The subject’s gaze (or lack of gaze) is a common thread and in “Nou bèl. E nou la!” the women are fully frontal and face the viewer reclaiming and redefining the poignant vernacular call and response greeting from Haitian women Nou Led, Nou La! which was born out of hundreds of years of colonial, authoritarian and ongoing U.S. imperialist oppression.Here the greeting “How are we today, Sister? We are ugly, but we are still here” is changed to “We are beautiful but we are still here.” Showcasing this history is an  urgent invitation to alter the course of US policies that continue to deepen the suffering in neighboring Haiti today where the US is poised to invade yet again.

Christ Plays in Ten Thousand Places

“The Congregants”, a triptych, and “Senna The New Theologian” are part of an ongoing portrait series titled “The Icon of Reality” inspired by these lines from the Jesuit Gerard Manley Hopkins’ poem “As Kingfishers Catch Fire” :

Crying Whát I dó is me: for that I came

Acts in God's eye what in God's eye he is —

Chríst — for Christ plays in ten thousand places,

Lovely in limbs, and lovely in eyes not his

To the Father through the features of men's faces"

The portraits are indexical of Divine creativity and its human expression. They are based on sketches made over several hours when each of four OMSC visiting scholars sat and posed for a portrait. The final portrait is a composite pen and ink drawing based on these sketches and made over several weeks as a daily ritual.The process-driven portraits are not idealized and rather reflect an authentic and real humanity as icons that express the sitter’s sacredness here and now.Three of the four scholars provided a prayer that they hold dear and are now written on the portraits in their native language. Together three of the scholars form a triptych and become “The Congregants”. In “Senna the New Theologian” the subject and the pictorial language are in dialogue with the early Christian art of Byzantium Africa, particularly in Ethiopia where Senna is from. “Senna the New Theologian” reminds us that Christianity first flourished in Africa and its earliest and deepest roots are in that continent.

Ringscapes

I saw the planet Saturn for the first time during a visit to the Peyton observatory at Princeton University.The direct viewing experience was impactful. When the astrophysicist at Peyton explained that Saturn’s rings were not just made of gas but were in fact full of shattered moons, comets, “asteroids made of chunks of rock, ice, and metal left over from the formation of our solar system”, some as big as mountains, I was moved to make the “Ringscape” series.
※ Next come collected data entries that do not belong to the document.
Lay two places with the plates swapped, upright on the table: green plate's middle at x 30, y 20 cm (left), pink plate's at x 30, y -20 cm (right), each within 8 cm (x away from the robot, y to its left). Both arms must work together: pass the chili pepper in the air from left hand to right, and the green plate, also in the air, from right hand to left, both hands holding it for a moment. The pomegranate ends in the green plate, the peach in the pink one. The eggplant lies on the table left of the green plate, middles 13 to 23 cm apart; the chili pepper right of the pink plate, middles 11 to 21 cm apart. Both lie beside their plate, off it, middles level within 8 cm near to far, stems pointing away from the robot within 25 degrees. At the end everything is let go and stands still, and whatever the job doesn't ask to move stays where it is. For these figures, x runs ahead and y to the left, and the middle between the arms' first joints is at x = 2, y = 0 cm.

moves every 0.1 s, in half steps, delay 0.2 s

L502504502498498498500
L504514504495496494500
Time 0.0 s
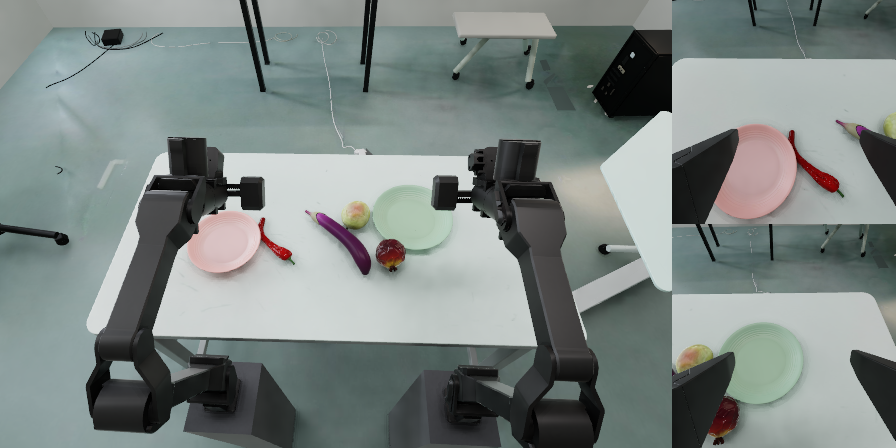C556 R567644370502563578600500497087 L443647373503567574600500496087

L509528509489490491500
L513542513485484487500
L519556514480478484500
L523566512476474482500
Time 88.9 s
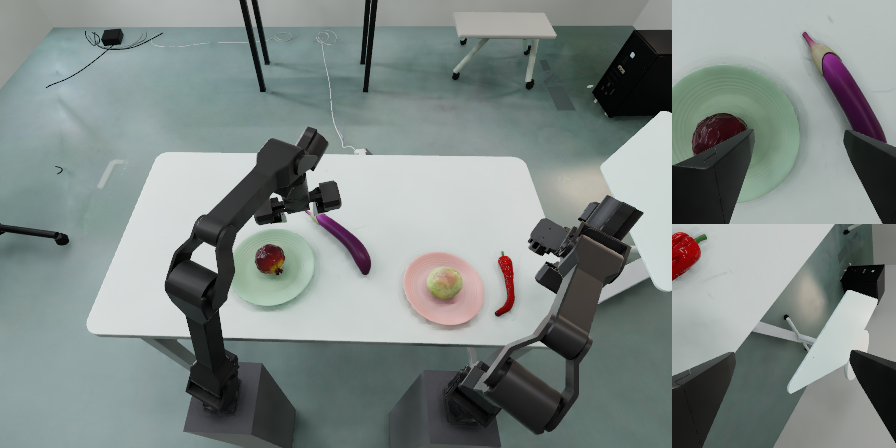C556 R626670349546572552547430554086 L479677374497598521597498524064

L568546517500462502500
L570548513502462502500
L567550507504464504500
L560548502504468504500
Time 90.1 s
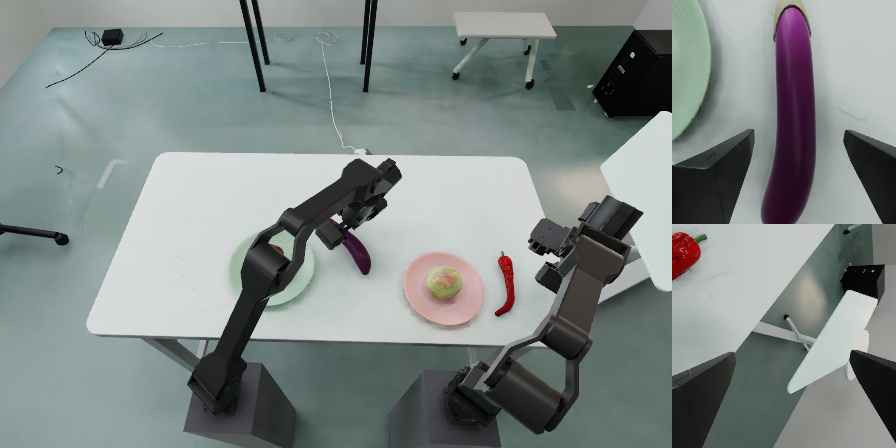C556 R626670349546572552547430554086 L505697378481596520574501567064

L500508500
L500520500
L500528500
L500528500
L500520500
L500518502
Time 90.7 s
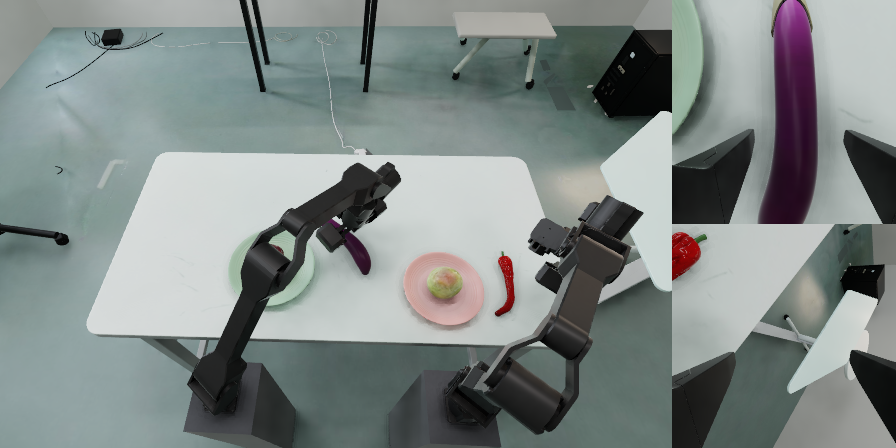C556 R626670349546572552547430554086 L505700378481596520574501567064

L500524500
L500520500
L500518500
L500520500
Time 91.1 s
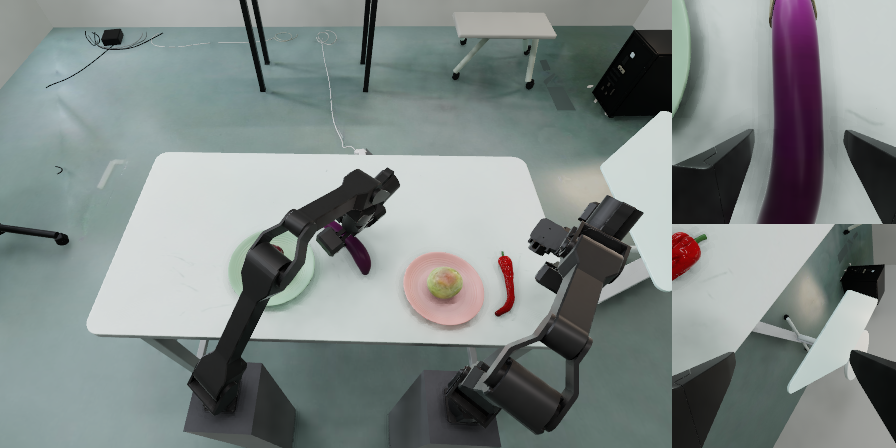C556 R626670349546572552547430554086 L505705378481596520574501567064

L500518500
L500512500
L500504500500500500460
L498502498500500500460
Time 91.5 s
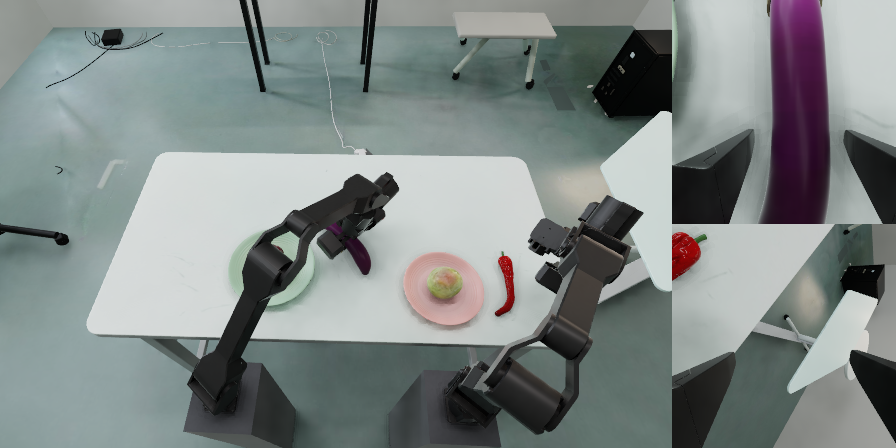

These pen and ink drawings depict Saturn’s rings as an imaginary cosmic landscape and a laboratory full of mysterious and unknown forms, continually emerging and in constant motion. The visits to Peyton also inspired “Saturn, Plan View” a painting of Saturn without the rings. Several images in this series were made against the backdrop of the genocide in Gaza  and as I worked on these images I found myself returning to Stevie Wonder’s  timeless song “Saturn” again and again.
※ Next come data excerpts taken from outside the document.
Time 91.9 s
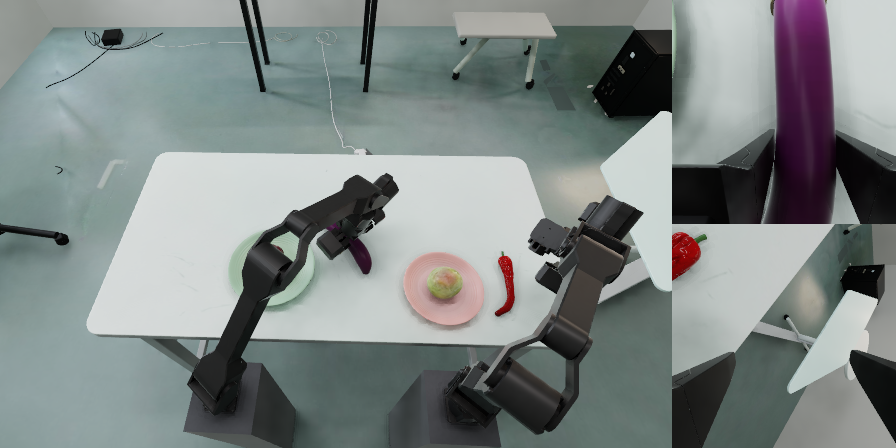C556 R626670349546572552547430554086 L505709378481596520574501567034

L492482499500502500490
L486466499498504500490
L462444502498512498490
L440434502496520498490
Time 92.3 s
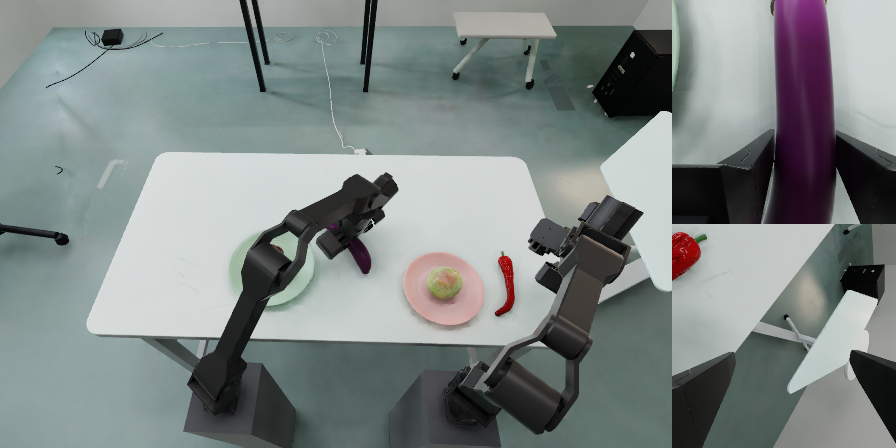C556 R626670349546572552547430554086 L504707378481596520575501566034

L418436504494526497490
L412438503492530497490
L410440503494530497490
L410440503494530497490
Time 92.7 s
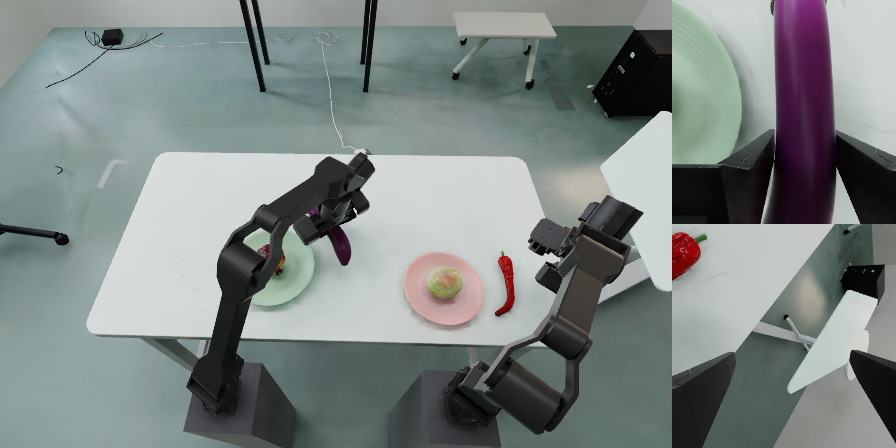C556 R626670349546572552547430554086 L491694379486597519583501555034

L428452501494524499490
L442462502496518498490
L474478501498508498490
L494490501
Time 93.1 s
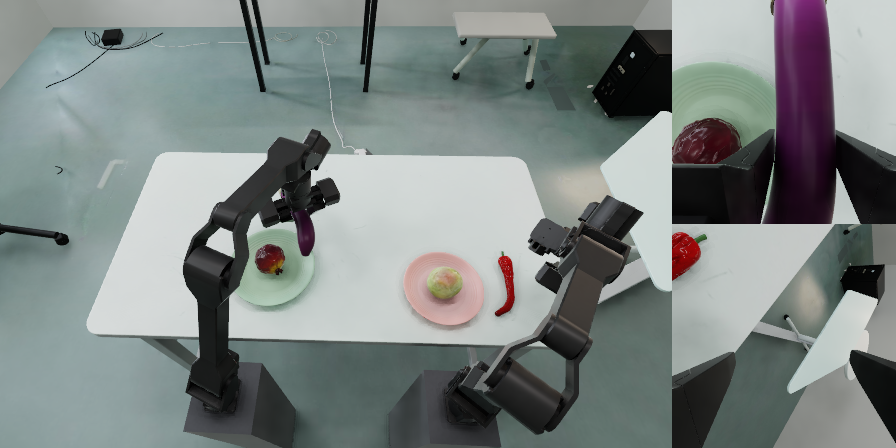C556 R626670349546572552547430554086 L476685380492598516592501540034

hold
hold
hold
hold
“We have come here many times before

To find your strategy to peace is war

Killing helpless men, women and children

That don't even know what they are dying for

We can't trust you when you take a stand

With a gun and bible in your hand

And the cold expression on your face

Saying give us what we want or we'll destroy”
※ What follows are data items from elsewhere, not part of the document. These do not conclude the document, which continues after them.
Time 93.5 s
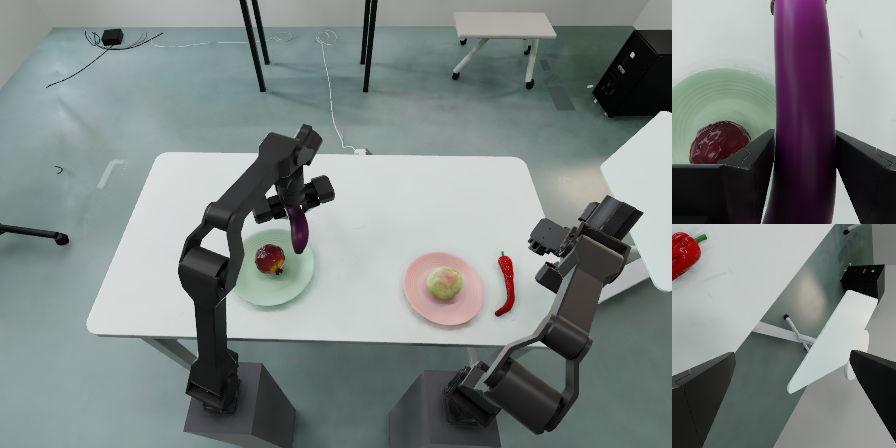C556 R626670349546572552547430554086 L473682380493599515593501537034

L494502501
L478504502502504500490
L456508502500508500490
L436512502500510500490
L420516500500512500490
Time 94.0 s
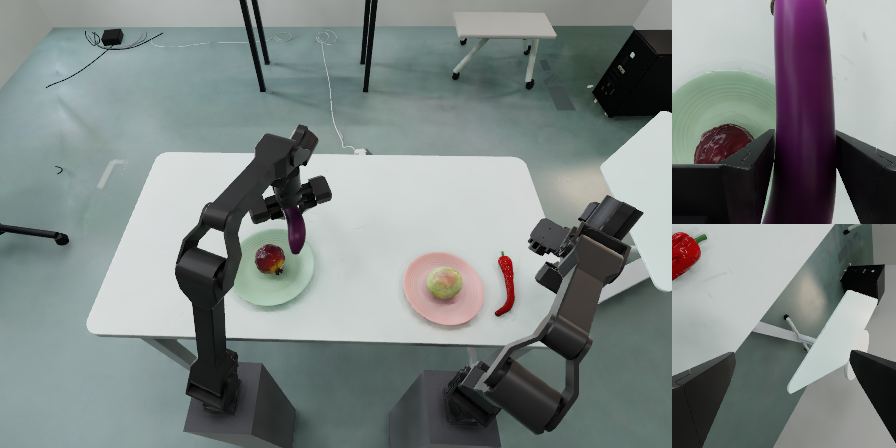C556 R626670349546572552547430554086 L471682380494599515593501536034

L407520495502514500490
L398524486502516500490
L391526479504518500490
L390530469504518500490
The works on view in the Open Studio reflect questions which I grappled with during the residency and in the process of making the images even more questions were raised. This is why the lyrics in “Saturn” ring as true today as they did when they were first released. We need to collectively walk the earth as though we all belong here, and perhaps raising our eyes to look at the stars and planets can help ground us in this singular and essential reality.